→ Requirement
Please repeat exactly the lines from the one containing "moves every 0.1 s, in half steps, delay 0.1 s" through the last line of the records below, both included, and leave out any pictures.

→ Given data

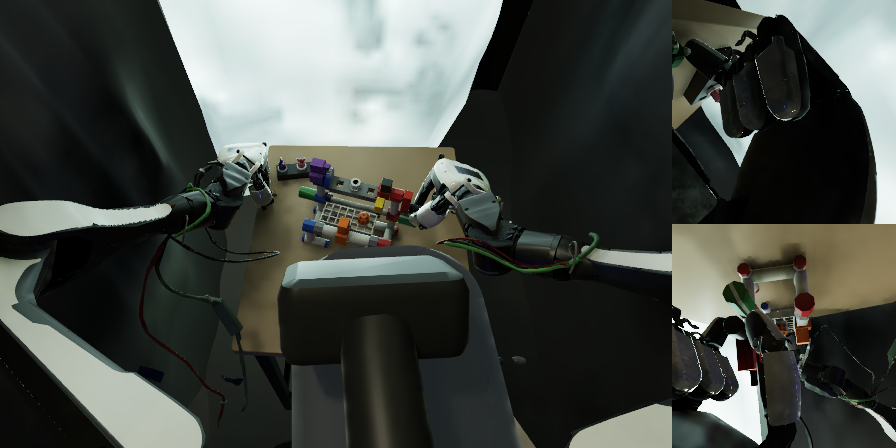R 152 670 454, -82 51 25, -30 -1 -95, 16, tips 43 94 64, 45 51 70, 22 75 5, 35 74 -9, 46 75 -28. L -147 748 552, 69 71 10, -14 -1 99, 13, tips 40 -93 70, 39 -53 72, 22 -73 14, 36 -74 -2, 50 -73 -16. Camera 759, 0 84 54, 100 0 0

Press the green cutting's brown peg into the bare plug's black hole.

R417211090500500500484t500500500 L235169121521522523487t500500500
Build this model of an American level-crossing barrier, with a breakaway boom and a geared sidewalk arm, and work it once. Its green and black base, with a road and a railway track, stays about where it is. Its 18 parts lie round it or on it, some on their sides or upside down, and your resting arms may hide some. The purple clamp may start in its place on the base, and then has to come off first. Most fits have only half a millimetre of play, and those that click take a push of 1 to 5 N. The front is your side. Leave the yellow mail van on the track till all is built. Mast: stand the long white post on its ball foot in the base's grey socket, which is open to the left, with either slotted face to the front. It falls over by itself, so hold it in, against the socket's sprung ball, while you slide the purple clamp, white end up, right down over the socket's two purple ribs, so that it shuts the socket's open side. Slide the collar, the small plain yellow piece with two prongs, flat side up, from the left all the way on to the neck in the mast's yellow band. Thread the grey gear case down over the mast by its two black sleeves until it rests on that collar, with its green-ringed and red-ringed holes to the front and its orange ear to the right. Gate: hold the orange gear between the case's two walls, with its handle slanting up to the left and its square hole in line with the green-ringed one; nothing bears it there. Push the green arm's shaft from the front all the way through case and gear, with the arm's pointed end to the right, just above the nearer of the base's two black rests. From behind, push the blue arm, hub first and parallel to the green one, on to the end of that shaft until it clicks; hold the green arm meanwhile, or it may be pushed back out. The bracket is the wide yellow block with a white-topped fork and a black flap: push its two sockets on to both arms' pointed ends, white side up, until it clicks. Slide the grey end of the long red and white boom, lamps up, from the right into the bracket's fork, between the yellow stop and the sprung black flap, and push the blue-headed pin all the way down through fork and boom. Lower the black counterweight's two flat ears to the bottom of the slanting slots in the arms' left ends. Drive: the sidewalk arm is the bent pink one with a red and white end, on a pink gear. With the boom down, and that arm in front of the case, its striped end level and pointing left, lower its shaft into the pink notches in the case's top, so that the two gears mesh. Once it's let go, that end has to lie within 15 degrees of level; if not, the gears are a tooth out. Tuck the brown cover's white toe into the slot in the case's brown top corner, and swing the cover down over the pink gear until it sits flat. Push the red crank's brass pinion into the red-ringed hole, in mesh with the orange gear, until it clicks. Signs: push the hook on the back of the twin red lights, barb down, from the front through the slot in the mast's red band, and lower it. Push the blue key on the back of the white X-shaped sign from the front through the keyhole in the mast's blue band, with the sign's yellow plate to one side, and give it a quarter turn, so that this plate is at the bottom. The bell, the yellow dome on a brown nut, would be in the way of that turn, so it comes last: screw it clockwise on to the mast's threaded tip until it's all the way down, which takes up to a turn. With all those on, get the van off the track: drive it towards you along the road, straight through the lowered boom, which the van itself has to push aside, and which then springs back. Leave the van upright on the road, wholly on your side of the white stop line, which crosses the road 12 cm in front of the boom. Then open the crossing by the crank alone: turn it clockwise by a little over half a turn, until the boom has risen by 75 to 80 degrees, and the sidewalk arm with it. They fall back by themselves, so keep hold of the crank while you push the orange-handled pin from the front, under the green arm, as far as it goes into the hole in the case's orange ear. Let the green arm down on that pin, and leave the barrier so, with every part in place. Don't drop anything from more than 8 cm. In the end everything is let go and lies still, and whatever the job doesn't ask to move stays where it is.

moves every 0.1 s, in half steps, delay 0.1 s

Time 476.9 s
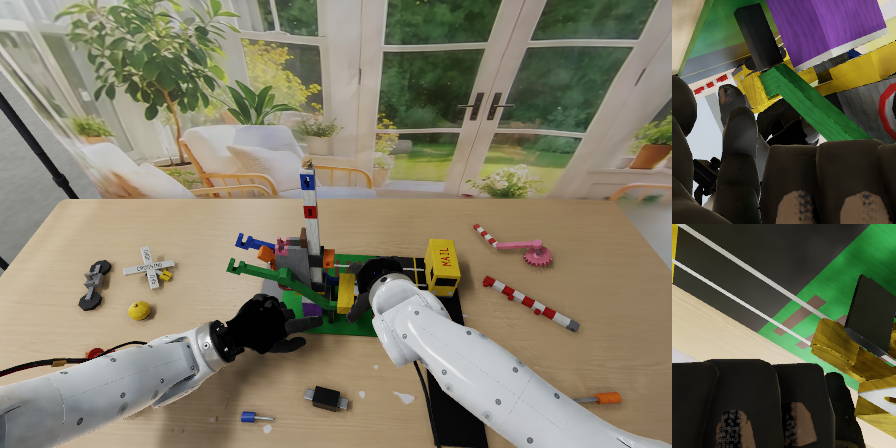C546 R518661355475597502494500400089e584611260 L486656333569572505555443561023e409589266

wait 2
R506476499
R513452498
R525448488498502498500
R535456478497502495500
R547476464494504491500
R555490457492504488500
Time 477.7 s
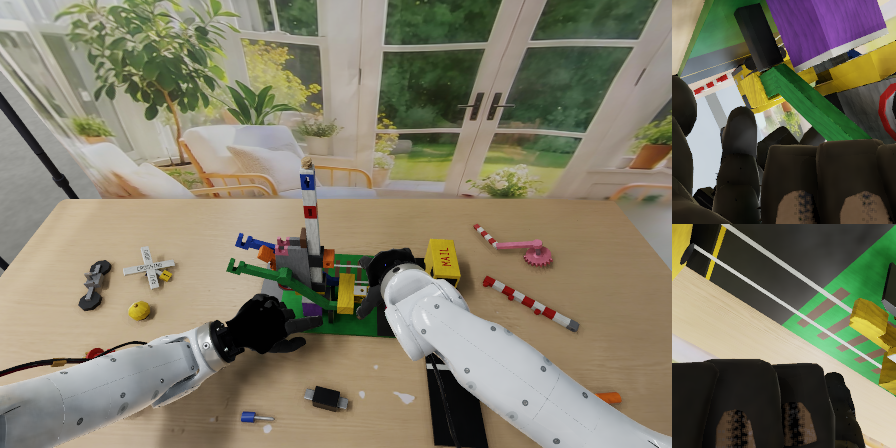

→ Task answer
moves every 0.1 s, in half steps, delay 0.1 s

Time 476.9 s
C546 R518661355475597502494500400089e584611260 L486656333569572505555443561023e409589266

wait 2
R506476499
R513452498
R525448488498502498500
R535456478497502495500
R547476464494504491500
R555490457492504488500
Time 477.7 s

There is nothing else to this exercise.